Though the people who worked the cash registers and stocked the shelves at K-Mart would be friendly enough I didn’t think it right to walk into the store unannounced and ask for my mom. I didn’t want to embarrass her. Every family has its dirty linen but nobody wants it walking into their place of work. I cruised the parking slots outside the store but didn’t see her Ford Escort. She had probably car-pooled with a co-worker, may
be the younger woman I’d seen in her company on my last visit. I parked the Cadillac on the blacktop and waited for the change of shift. When she walked out I’d tell her that I was returning in person her call of the day before. Even if our talk lasted less than ten minutes the drive would have been worth it.

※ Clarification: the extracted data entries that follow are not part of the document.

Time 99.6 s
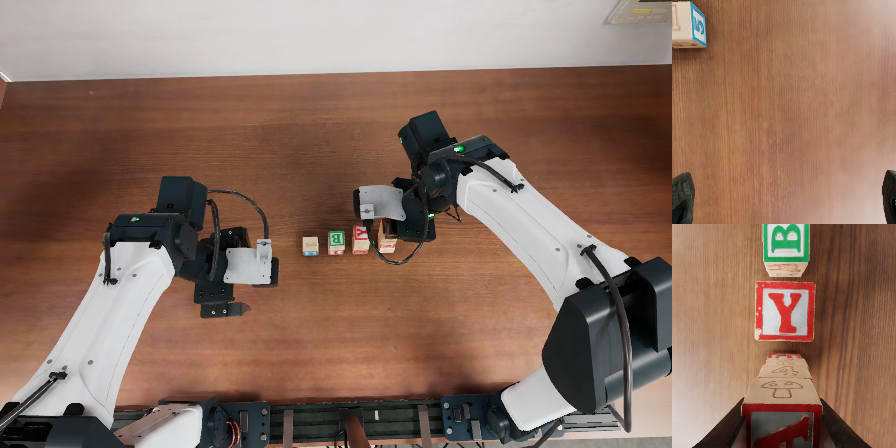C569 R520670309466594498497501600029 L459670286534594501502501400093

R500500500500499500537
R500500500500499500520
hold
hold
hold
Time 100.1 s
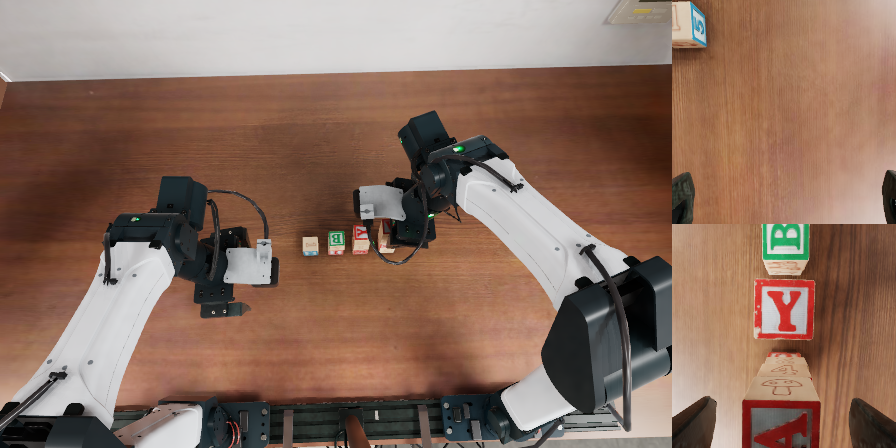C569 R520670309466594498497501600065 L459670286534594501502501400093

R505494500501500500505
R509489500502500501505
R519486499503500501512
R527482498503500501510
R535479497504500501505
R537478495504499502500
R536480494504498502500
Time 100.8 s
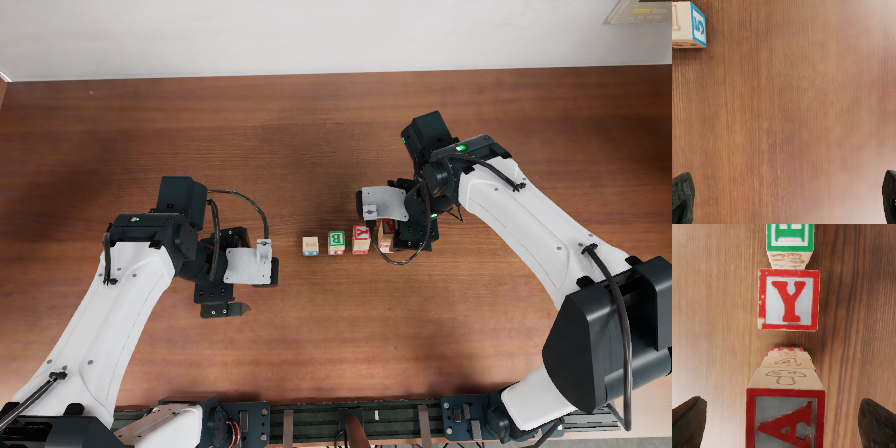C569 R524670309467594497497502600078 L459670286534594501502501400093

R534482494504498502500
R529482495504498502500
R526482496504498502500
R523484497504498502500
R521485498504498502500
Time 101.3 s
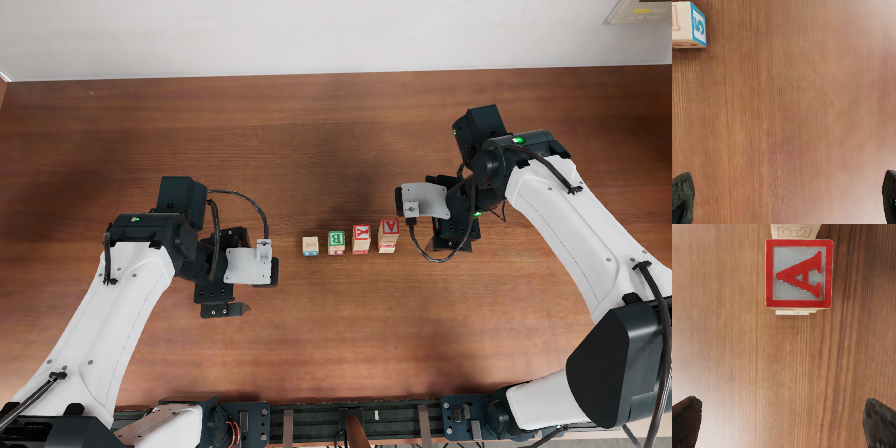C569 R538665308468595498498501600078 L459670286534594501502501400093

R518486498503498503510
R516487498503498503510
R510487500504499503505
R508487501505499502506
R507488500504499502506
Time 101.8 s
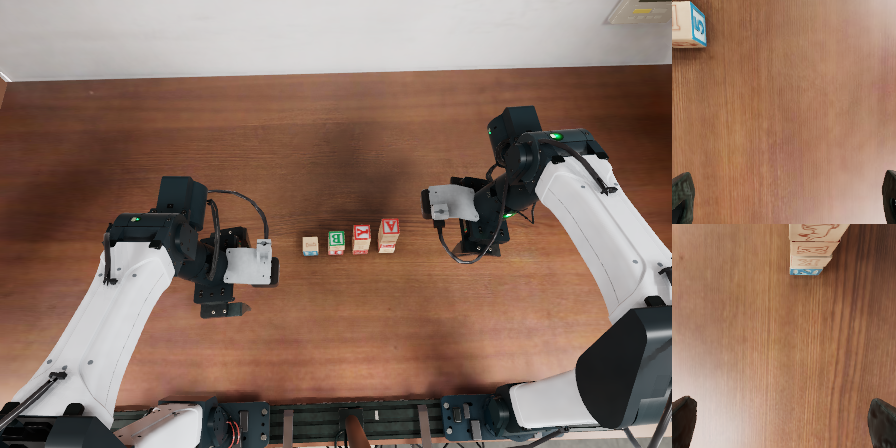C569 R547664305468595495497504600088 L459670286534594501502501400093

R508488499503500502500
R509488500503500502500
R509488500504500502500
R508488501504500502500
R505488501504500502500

I recognized the co-worker when she came alone out of the employee entrance behind the store. With her home-permanent hairstyle and owlish glasses, she looked like my mother’s true daughter. She jumped back and put her hand to her breast when I stepped out of my car and called to her. What tales she must have been told to appear so frightened.
‘Sorry to bother you, but I’m looking for –’
She barricaded herself behind the wing of her car door. ‘Haven’t you heard?’
‘Heard what?’
My mother had been admitted into Henry Mayo Memorial Hospital with a broken hip and a laceration above her left eye. My brother Ray had called the shift manager two days earlier to report it. Her co-workers had sent flowers and a get well card. An accident in the home, they all thought. I knew my father well enough to picture what happened. Some accident.
The Mayo was a modern community hospital built to serve the needs of an affluent commuter suburb that had paved over the oak and grass hills near my old home town. I jogged down a pink-tiled hall beyond the nursing station and poked my head into a bright and cheerful room with two beds and a window looking out to the central courtyard. My mom lay in the bed by the window, her eyes directed to the television set attached to the wall. I crept up to her bed and placed on her lap a golden yellow teddy bear that had caught my eye in the gift shop. A tag around the bear’s neck read, I Love You.
‘You shouldn’t have,’ my mom said when I bent to kiss her cheek. The bandage above her eye didn’t conceal the bruising beneath it. She looked frail and broken in that room. I tried to smile. I failed.